On normalization with Israel, the two Gulf heavyweights are also bifurcating. The United Arab Emirates dragged Bahrain, Morocco and Sudan along with them in signing the Abraham Accords, under the aegis of Washington in 2020, establishing diplomatic and trade relations with the Jewish state.

Riyadh, for its part, has laid down several conditions for an Israel-Saudi normalization, which would in any case take place outside the framework of the Abraham agreements, according to Emirati researcher Mira al-Hussein.

“Arabia wants to appear as a sovereign power that takes initiatives, not as a power that follows the initiatives of others,” said Hussein, a research fellow at the University of Edinburgh.

“If it were to join the Abraham Accords, it would hand the United Arab Emirates a victory by recognizing its influence and lead in the region. I don’t see how that would suit Saudi Arabia,” she added.

Regional hub

More recently, the two oil monarchies ramped up competition on the economic front. Part of Saudi Vision 2030 is clearly to make Riyadh a regional hub instead of Dubai, the preferred city for foreign investors and workers in the Gulf.

“But Riyadh is not as well positioned geographically as Abu Dhabi or Dubai,” said Hamdi, who also runs a consultancy firm for companies wishing to establish themselves in the Gulf.

“MBS’s push for regional headquarters to be set up in Saudi Arabia is in itself an admission that companies are not ready to take the plunge,” Hamdi said.

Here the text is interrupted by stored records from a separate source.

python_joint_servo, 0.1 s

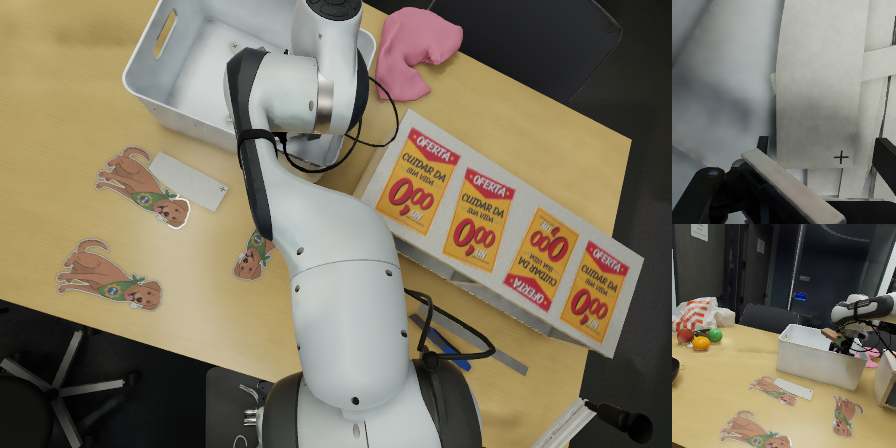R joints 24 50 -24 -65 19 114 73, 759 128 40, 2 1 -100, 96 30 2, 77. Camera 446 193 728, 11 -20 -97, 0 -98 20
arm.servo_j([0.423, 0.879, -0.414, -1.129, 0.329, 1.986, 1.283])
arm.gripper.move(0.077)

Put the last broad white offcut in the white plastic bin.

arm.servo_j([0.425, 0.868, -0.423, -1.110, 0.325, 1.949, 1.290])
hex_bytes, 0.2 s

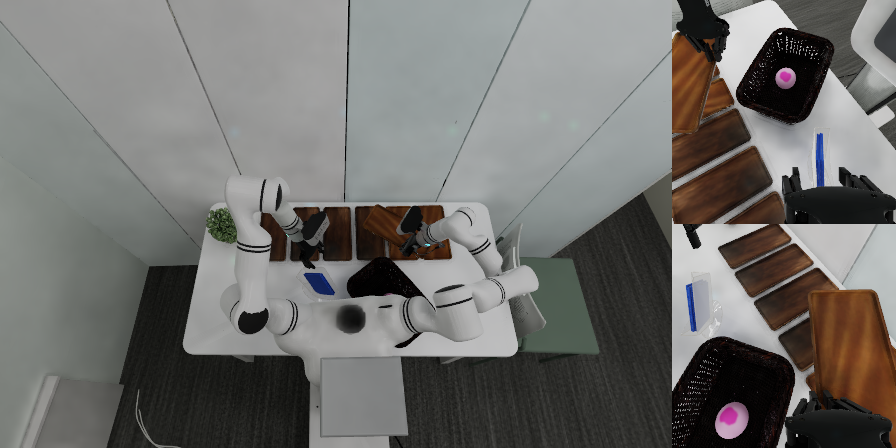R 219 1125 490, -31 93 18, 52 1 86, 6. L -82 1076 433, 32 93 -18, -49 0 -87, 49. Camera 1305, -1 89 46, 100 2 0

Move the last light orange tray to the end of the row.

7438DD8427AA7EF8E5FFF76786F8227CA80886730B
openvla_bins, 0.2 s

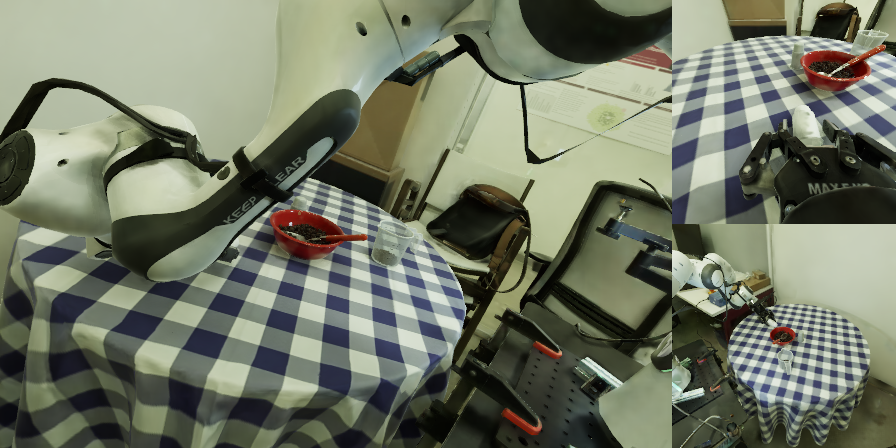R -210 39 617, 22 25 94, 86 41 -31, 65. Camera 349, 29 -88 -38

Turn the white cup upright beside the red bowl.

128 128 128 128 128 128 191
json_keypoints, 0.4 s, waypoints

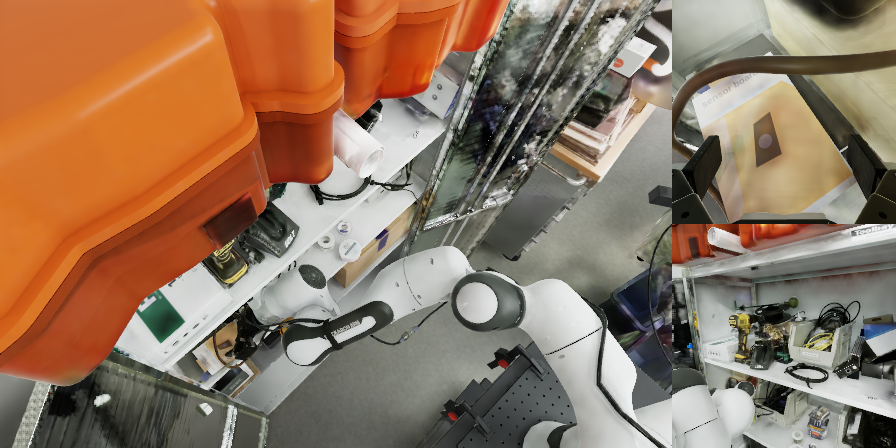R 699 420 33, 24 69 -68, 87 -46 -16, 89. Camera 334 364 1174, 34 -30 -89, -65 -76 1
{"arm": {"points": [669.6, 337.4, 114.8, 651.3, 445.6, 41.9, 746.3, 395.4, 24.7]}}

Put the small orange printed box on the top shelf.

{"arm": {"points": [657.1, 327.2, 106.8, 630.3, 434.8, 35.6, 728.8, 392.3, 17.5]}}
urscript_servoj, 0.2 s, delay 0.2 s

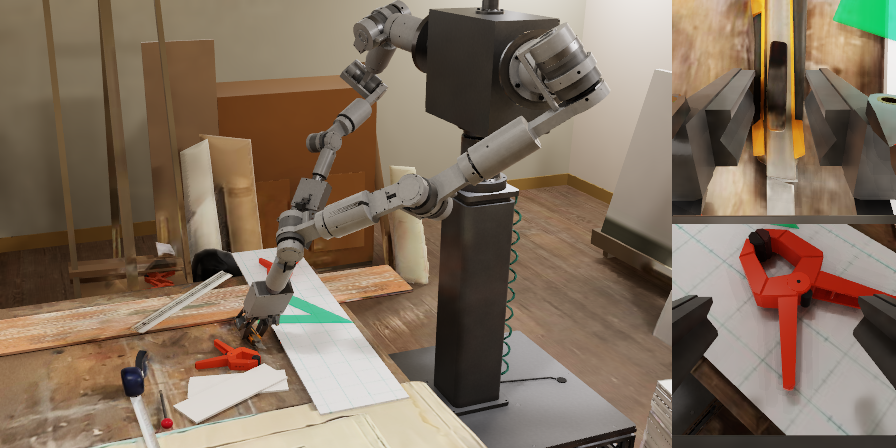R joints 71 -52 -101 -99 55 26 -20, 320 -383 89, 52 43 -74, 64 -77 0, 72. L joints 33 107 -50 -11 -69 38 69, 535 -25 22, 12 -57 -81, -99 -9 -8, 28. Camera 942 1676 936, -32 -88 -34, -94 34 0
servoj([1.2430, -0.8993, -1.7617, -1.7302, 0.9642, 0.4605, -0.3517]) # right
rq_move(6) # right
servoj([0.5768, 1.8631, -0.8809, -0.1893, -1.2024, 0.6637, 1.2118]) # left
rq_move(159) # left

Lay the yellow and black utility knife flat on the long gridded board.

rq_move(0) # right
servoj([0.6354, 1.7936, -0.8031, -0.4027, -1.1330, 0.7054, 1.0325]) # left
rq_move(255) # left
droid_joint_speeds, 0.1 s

Saudi Arabia announced it will stop signing contracts with foreign companies whose regional headquarters are not based in the kingdom as of Jan. 1, 2024. To make itself more attractive, Saudi Arabia, like the UAE, opened four special economic zones offering companies competitive tax rates and exemption from customs duties on imports, production equipment and raw materials.

But the kingdom still seems to be struggling to attract expatriates. According to HSBC’s Expat Explorer 2021, the UAE is the world’s fourth best destination for foreign nationals to move to, while Saudi Arabia came in 45th place out of 46.

“But it’s not just socially permissive environments that attract expats, financial opportunities, cost of living and adjusted remuneration are important factors,” said Hussein.

“People came to Dubai in the conservative era for money, and others left after it opened up to the world,” she recalled.

Despite differences and rivalries, the ties between the two countries continue to be cemented by a number of shared strategic interests in the region, most notably the establishment of post-Arab spring authoritarian stability.

The rejection of Iran’s nuclear program is also something that unifies the UAE and Saudi Arabia, as is the limitation of Iran’s regional activities, notably in Yemen, from where the Houthi rebels launched numerous attacks on their territory.

Finally, a new rail project could strengthen cooperation between the two oil-rich monarchies, with the construction of a rail and sea network linking them with India.

Sponsored by the US, the project clearly aims to compete with China’s Belt and Road Initiative.